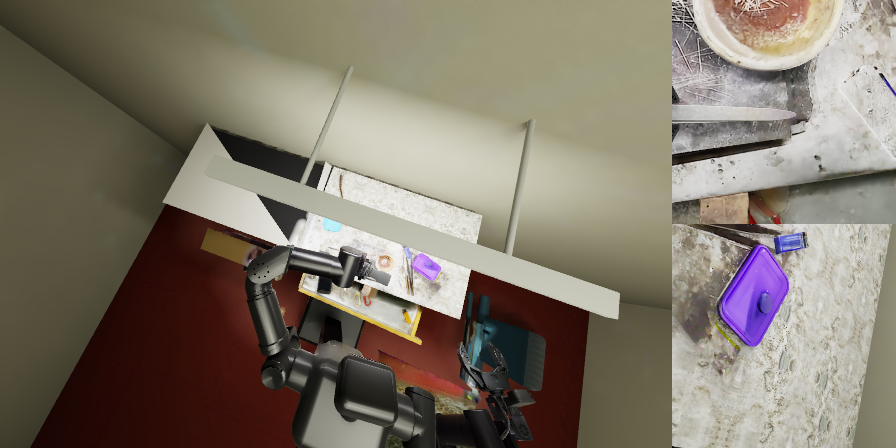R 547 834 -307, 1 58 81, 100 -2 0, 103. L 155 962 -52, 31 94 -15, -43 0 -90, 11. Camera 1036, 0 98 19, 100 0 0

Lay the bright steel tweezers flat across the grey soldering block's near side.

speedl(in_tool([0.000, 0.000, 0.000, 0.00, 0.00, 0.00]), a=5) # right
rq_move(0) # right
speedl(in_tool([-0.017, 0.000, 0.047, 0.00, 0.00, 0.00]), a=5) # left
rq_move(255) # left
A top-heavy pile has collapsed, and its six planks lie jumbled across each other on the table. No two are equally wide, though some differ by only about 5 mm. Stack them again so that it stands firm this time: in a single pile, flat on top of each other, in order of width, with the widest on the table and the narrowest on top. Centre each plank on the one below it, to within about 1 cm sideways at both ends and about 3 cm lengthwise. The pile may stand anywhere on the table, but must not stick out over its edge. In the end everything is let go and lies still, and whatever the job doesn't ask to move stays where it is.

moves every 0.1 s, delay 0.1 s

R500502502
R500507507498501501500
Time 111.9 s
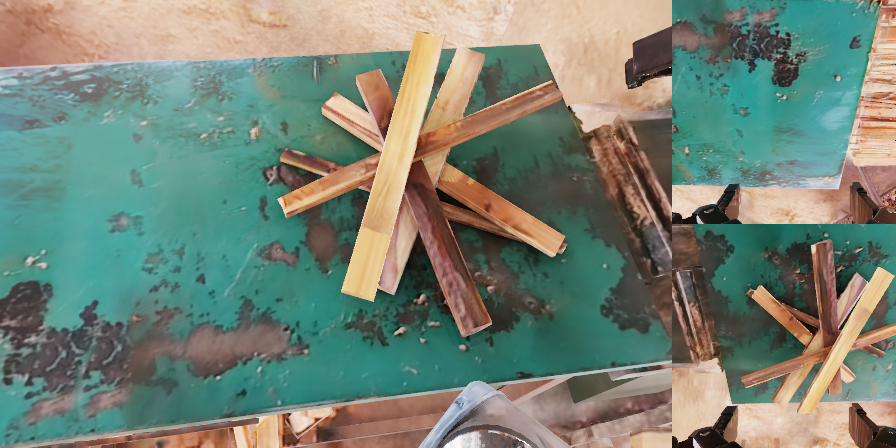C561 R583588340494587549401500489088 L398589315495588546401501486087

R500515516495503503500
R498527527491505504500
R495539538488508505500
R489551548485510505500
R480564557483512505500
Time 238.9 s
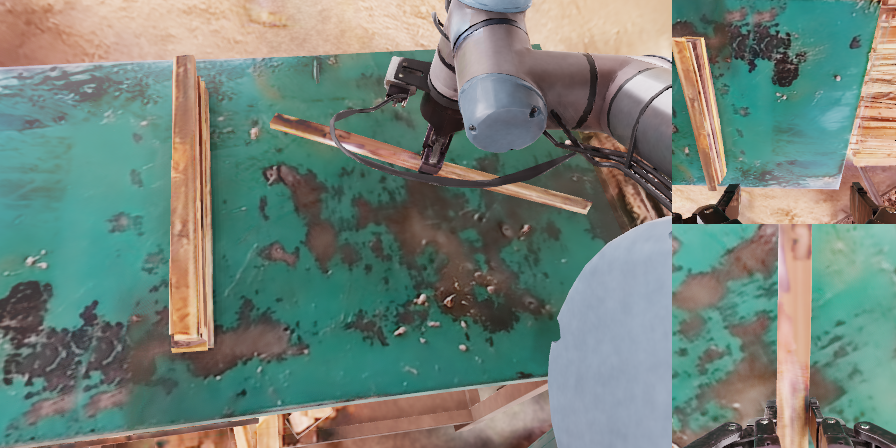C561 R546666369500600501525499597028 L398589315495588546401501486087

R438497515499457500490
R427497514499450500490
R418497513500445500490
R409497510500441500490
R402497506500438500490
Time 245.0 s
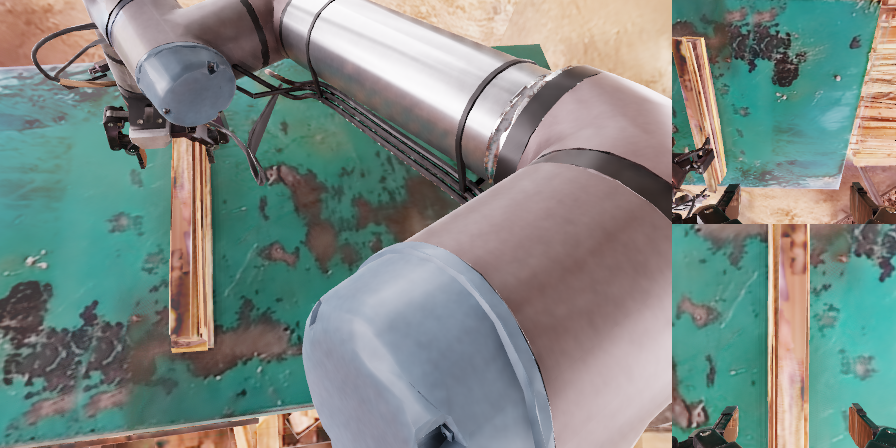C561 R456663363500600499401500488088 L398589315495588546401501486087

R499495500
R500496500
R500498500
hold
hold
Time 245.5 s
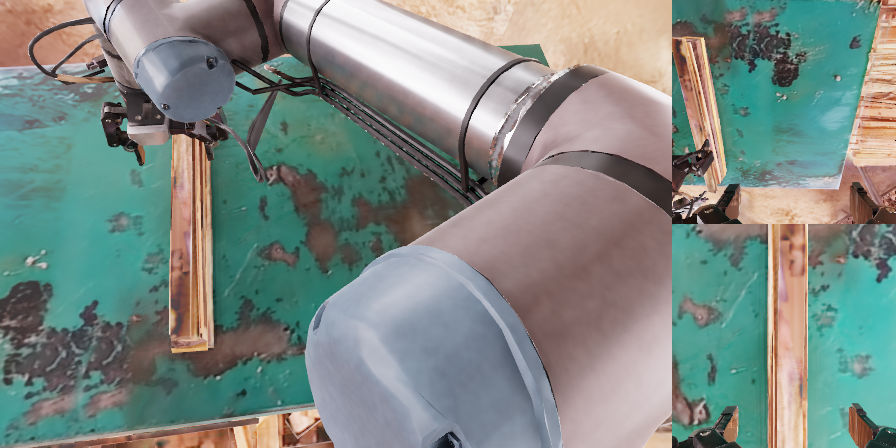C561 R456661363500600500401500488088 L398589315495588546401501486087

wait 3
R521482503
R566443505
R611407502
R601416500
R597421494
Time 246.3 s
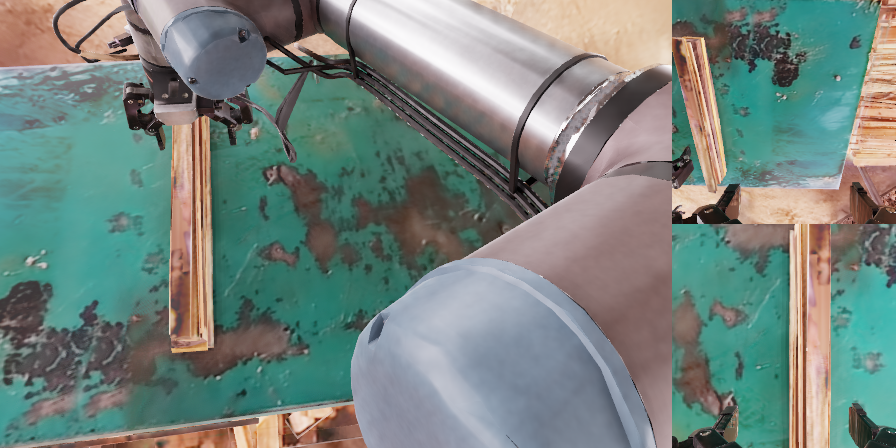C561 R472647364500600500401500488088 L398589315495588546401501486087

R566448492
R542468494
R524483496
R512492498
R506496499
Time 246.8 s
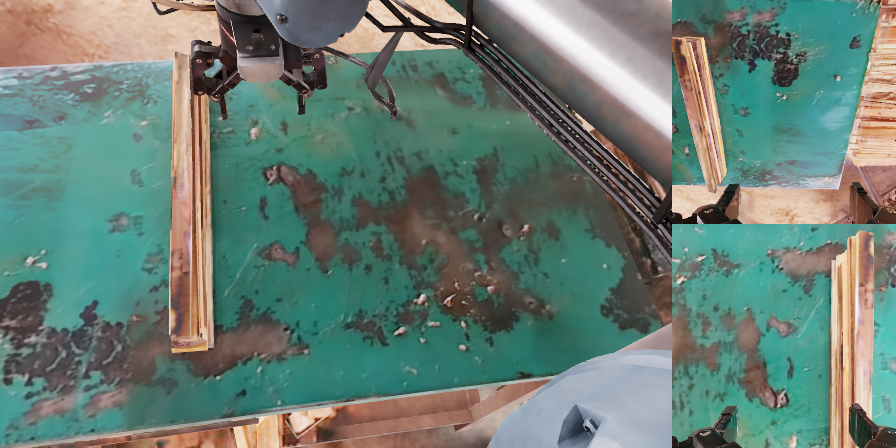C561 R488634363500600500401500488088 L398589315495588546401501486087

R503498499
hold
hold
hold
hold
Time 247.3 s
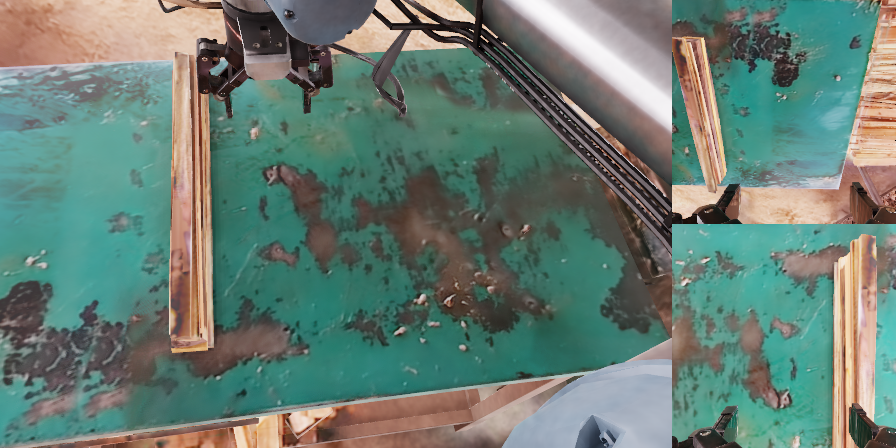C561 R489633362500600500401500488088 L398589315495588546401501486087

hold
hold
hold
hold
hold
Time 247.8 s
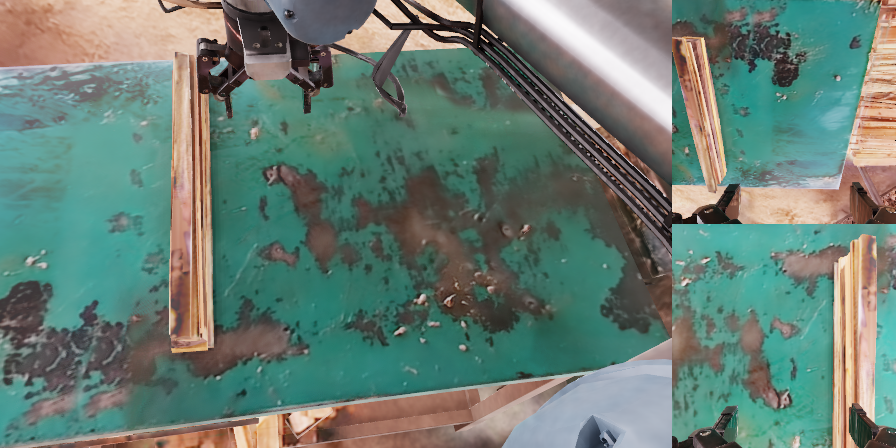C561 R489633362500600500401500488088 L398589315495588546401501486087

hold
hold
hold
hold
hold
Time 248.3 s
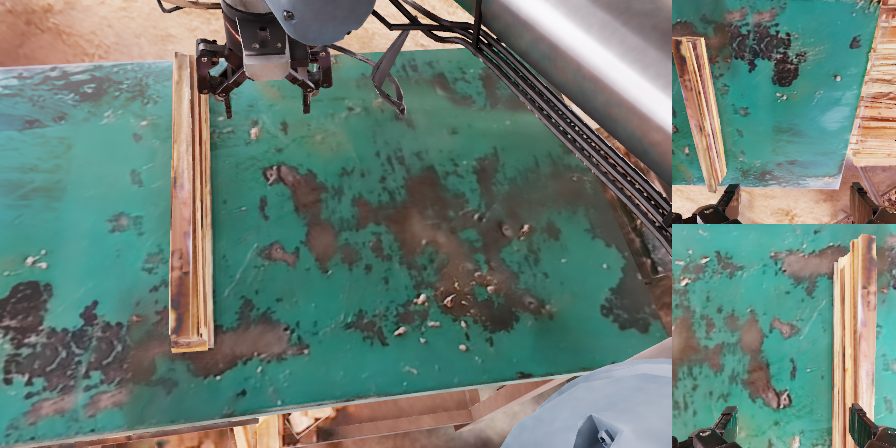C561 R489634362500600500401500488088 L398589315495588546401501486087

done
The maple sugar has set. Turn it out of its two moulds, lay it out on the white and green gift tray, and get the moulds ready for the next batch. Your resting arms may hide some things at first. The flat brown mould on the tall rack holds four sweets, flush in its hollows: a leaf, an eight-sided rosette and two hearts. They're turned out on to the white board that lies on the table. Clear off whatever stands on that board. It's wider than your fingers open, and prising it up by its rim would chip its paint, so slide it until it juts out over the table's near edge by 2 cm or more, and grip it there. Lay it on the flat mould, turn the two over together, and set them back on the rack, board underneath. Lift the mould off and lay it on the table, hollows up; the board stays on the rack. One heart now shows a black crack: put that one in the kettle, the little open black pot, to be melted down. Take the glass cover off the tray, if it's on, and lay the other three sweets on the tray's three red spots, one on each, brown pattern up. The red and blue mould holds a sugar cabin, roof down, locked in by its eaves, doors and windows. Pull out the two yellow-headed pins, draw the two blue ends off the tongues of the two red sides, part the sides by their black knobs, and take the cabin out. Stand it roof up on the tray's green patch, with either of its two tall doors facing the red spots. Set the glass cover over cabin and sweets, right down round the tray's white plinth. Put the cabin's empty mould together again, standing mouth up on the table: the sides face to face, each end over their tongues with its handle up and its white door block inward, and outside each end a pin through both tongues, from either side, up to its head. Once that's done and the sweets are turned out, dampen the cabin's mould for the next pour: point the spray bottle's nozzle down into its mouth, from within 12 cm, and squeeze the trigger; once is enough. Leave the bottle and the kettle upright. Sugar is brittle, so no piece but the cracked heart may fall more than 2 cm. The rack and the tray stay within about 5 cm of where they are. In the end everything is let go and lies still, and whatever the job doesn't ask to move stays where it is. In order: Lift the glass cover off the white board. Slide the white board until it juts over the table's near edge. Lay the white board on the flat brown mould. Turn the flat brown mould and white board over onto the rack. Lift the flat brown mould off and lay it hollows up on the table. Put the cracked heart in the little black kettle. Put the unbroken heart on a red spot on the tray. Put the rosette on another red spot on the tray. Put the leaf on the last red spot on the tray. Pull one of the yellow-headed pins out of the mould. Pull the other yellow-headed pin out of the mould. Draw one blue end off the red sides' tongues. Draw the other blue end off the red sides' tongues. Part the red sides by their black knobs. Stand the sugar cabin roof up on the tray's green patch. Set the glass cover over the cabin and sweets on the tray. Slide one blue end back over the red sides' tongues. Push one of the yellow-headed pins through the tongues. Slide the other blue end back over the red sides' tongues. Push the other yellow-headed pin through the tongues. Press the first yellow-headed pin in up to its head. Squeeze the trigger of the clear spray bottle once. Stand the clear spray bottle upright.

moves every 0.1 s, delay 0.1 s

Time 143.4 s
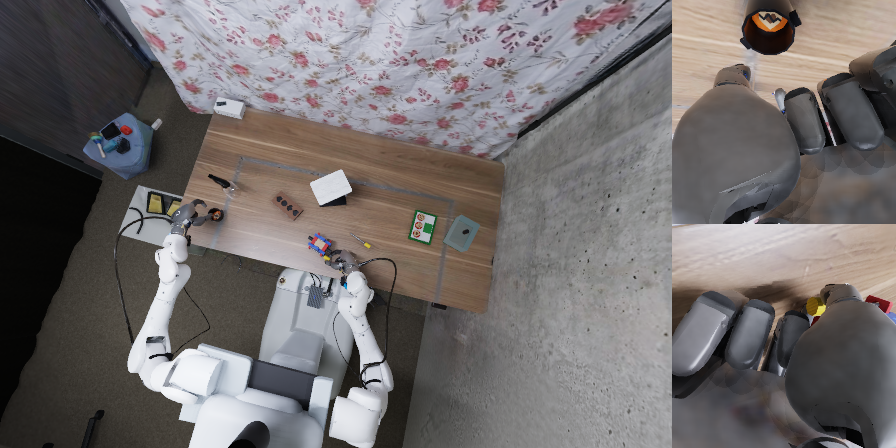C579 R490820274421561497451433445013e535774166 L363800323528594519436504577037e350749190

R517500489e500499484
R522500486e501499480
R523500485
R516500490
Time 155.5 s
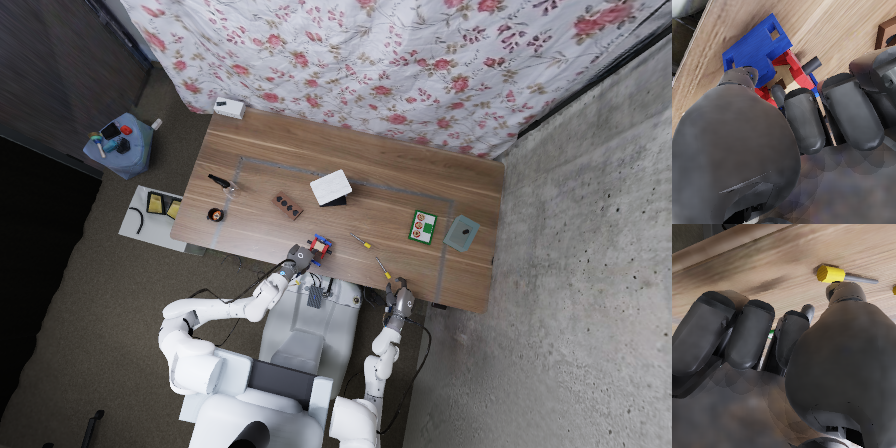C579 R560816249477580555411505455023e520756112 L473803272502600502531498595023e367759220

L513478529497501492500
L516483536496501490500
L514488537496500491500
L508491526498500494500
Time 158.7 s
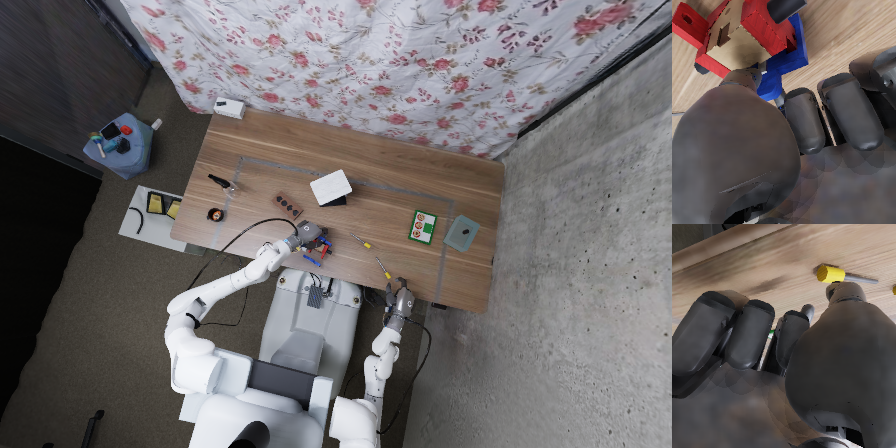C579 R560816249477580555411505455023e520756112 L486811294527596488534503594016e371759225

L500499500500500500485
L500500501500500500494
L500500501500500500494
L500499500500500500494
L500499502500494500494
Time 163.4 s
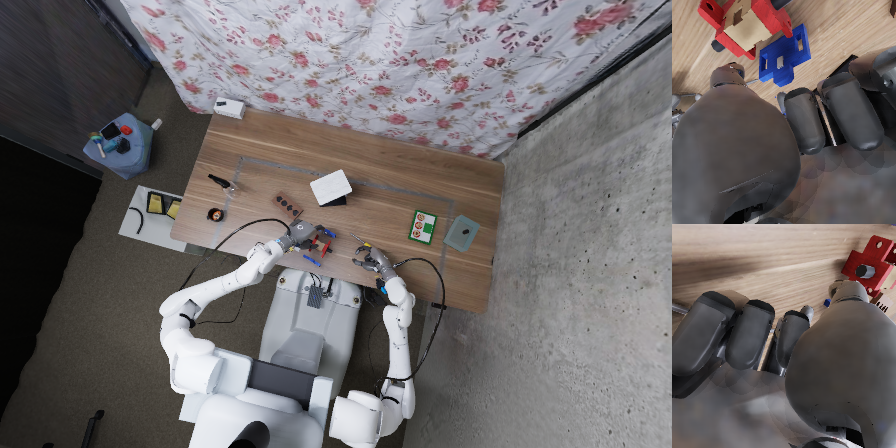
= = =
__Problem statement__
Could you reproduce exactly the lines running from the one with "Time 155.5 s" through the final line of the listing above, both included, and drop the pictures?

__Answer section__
Time 155.5 s
C579 R560816249477580555411505455023e520756112 L473803272502600502531498595023e367759220

L513478529497501492500
L516483536496501490500
L514488537496500491500
L508491526498500494500
Time 158.7 s
C579 R560816249477580555411505455023e520756112 L486811294527596488534503594016e371759225

L500499500500500500485
L500500501500500500494
L500500501500500500494
L500499500500500500494
L500499502500494500494
Time 163.4 s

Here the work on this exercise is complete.